Combining modulation of inhibitory pathways with strategies that boost immune responses is also an area of active investigation [52,53]. During chronic LCMV infection, when blockade of the PD-1 pathway was combined to therapeutic vaccination with recombinant vaccinia virus expressing a LCMV epitope, there was a significant synergistic effect on the rescue of virus-specific CD8 T cells and reduction in viral burden [54]. Similar results have been obtained in tumor animal models. Even though anti-CTLA-4 or tumor-cell vaccine producing granulocyte/macrophage colony-stimulating factor (GM-CSF) as single agents were ineffective for rejection of the poorly immunogenic B16 mouse melanoma, combination of those strategies resulted in therapeutic tumor elimination [55]. Equivalent combination therapy was also necessary to reduce incidence of primary prostate cancer in transgenic mice [56]. Combination of tumor-cell vaccine producing GM-CSF with blockade of the PD-1 pathway also improved immune responses to B16 mouse melanoma and colon carcinoma [57].

Interestingly, in metastatic melanoma patients, when CTLA-4 blockade was combined to a melanosomal protein (glycoprotein 100) peptide vaccine, there was no significant improvement over anti-CTLA-4 monotherapy [58]. One of the challenges in oncology immunotherapy is finding the appropriate antigens that need to be targeted. This challenge partially explains the relative historic failure of therapeutic vaccination approaches in cancer. But we now understand that many immunosuppressive mechanisms in the tumor site reduce or completely ablate immune responses. Thus combining therapeutic vaccination with blockade of inhibitory pathways as an adjuvant strategy is a promising approach, and should further boost the search for tumor antigen candidates.

3. Cytokines to improve T cell responses: IL-2

Besides recognition of pMHC and costimulation, cytokines determine and modulate T cell activation. In many situations, inflammatory cytokines, such as type I IFN or IL-12, are essential for optimal effector and memory CD8 T cell differentiation [59,60]. For CD4 T cells it is well established that cytokines are essential during priming to determine the differentiation program into different helper CD4 T cell subsets [61]. During chronic T cell stimulation, cytokines that share the common gamma chain receptor (IL-2, IL-7, IL-15, IL-21) were shown to be particularly advantageous for T cell stimulation [59,62]. In this review we will describe the potential therapeutic applications of IL-2, highlighting the benefits it could provide when combined to blockade of the PD-1 pathway.

IL-2 was isolated as a T cell growth factor, and it stimulates proliferation and differentiation of T cells.
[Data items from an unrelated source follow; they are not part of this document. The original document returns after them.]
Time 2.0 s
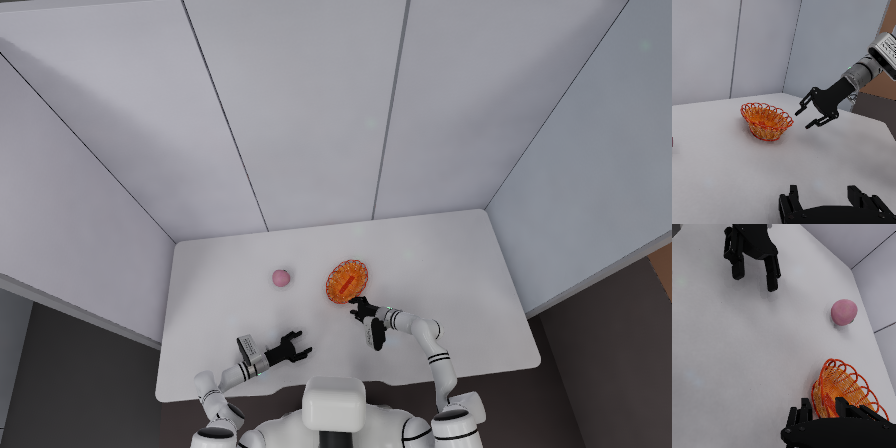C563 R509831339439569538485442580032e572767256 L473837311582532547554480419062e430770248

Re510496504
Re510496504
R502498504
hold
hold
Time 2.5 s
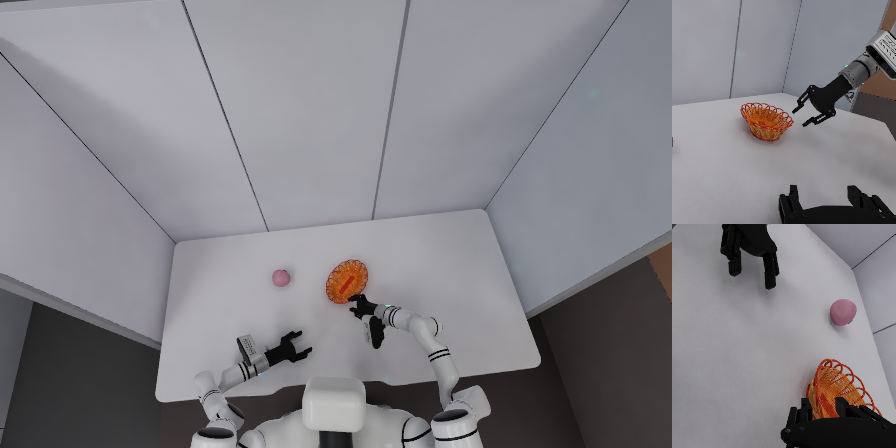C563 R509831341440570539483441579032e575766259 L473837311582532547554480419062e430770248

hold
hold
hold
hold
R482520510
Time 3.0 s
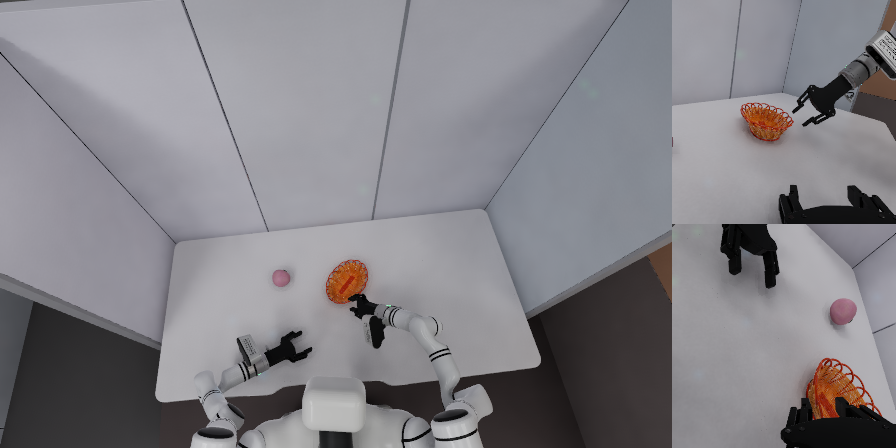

However, since Treg cells constitutively express the high affinity IL-2 receptor (containing CD25) and are highly dependent on this cytokine for survival and function, initial studies on the effects of IL-2 during immune responses generated conflicting observations [63]. Nonetheless, it has been shown that the positive aspects of IL-2 administration are not necessarily hampered by IL-2 mediated Treg cell expansion, for example during chronic LCMV infection [64]. Still, in melanoma patients, it has been suggested that lower frequencies of ICOS+ Treg cells after the first dose of IL-2 are associated with better clinical responses [65].

Several examples have illustrated that the effects of IL-2 on T cells depend very much on the abundance, inflammatory context, as well as the stage of T cell differentiation. Exogenous IL-2 is detrimental during the expansion phase after acute LCMV infection for both CD8 and CD4 virus-specific T cells [66]. Excessive IL-2 during T cell expansion modulates T cell differentiation towards terminal effectors, which increases cell death and hampers memory formation [67]. Nonetheless, IL-2 signaling is important for perforin expression and, consequently, cytolitic function [68]. Hence timing and dosing of IL-2 may need to be carefully considered for each situation.
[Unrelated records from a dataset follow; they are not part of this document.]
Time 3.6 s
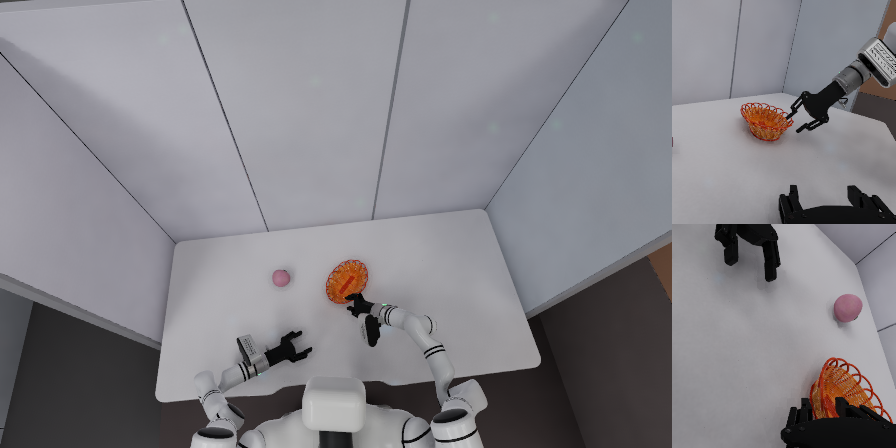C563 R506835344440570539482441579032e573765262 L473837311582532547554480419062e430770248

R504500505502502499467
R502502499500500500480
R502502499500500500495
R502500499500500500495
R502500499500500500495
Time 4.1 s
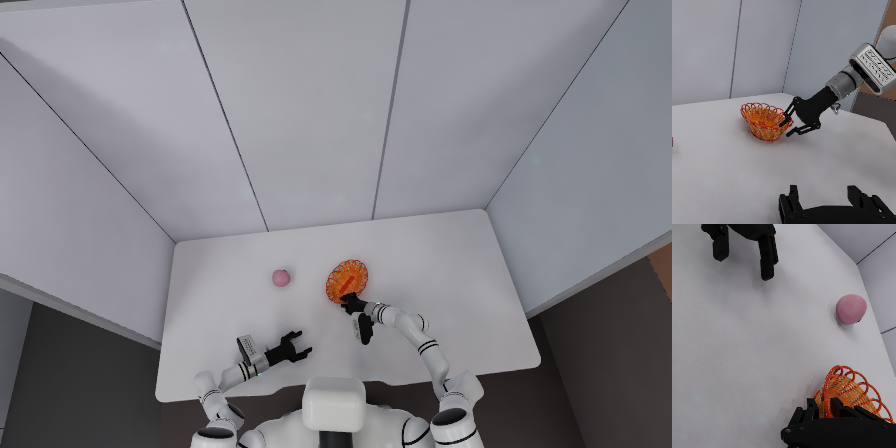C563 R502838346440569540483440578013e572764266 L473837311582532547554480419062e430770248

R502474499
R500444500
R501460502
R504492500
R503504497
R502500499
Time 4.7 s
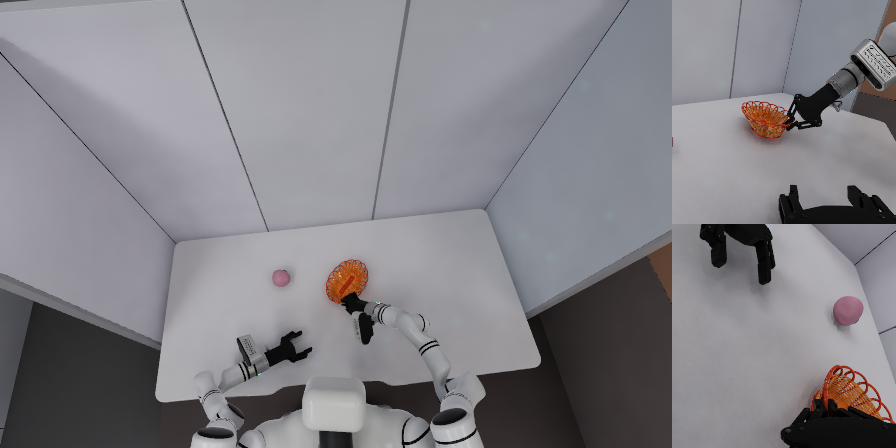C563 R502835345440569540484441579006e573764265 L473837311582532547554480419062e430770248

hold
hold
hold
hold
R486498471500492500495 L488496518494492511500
High dose IL-2 constituted one of the first demonstrations that the immune system could be harnessed to fight cancer [69]. IL-2 is an approved therapy for metastatic melanoma and renal cell carcinoma, eliciting long lasting tumor responses in 5–10% of patients [70]. A recent large clinical trial in advanced melanoma patients observed improved clinical responses when IL-2 therapy was combined with melanosomal protein (glycoprotein 100) peptide vaccine, compared to IL-2 monotherapy [71]. IL-2 is also used to improve survival of expanded tumor infiltrating lymphocytes in adoptive cell transfer strategies. With this approach complete and durable responses were obtained in up to 40% of heavily pre-treated melanoma patients [72]. Thus combining IL-2 to other immunotherapies should further increase the response rate in cancer patients.

During chronic LCMV infection, daily therapeutic low dose IL-2 increased virus-specific T cell responses, resulting in decreased viral burden [66]. Most notably, IL-2 therapy greatly enhanced rescue of exhausted CD8 T cells and viral control when combined to blockade of the PD-1 pathway [64]. IL-2 treatment was associated with increased T-bet expression and reduced expression of inhibitory receptors on exhausted LCMV-specific CD8 T cells [64], consistent with a “less exhausted” phenotype [73]. Remarkably, IL-2 treatment in LCMV chronically infected mice induced CD127 (IL-7Ra) re-expression on virus-specific CD8 T cells [64]. CD127 is expressed on naïve T cells and on memory CD8 T cells, including memory precursors, the small fraction of effector CD8 T cells that survive and differentiate into long-lived memory T cells after acute infection [74]. CD127 expression is functionally important and required for memory differentiation, and for survival of memory CD8 T cells in the absence of antigen. Thus re-expression of CD127 may confer survival advantages to rescued exhausted CD8 T cells.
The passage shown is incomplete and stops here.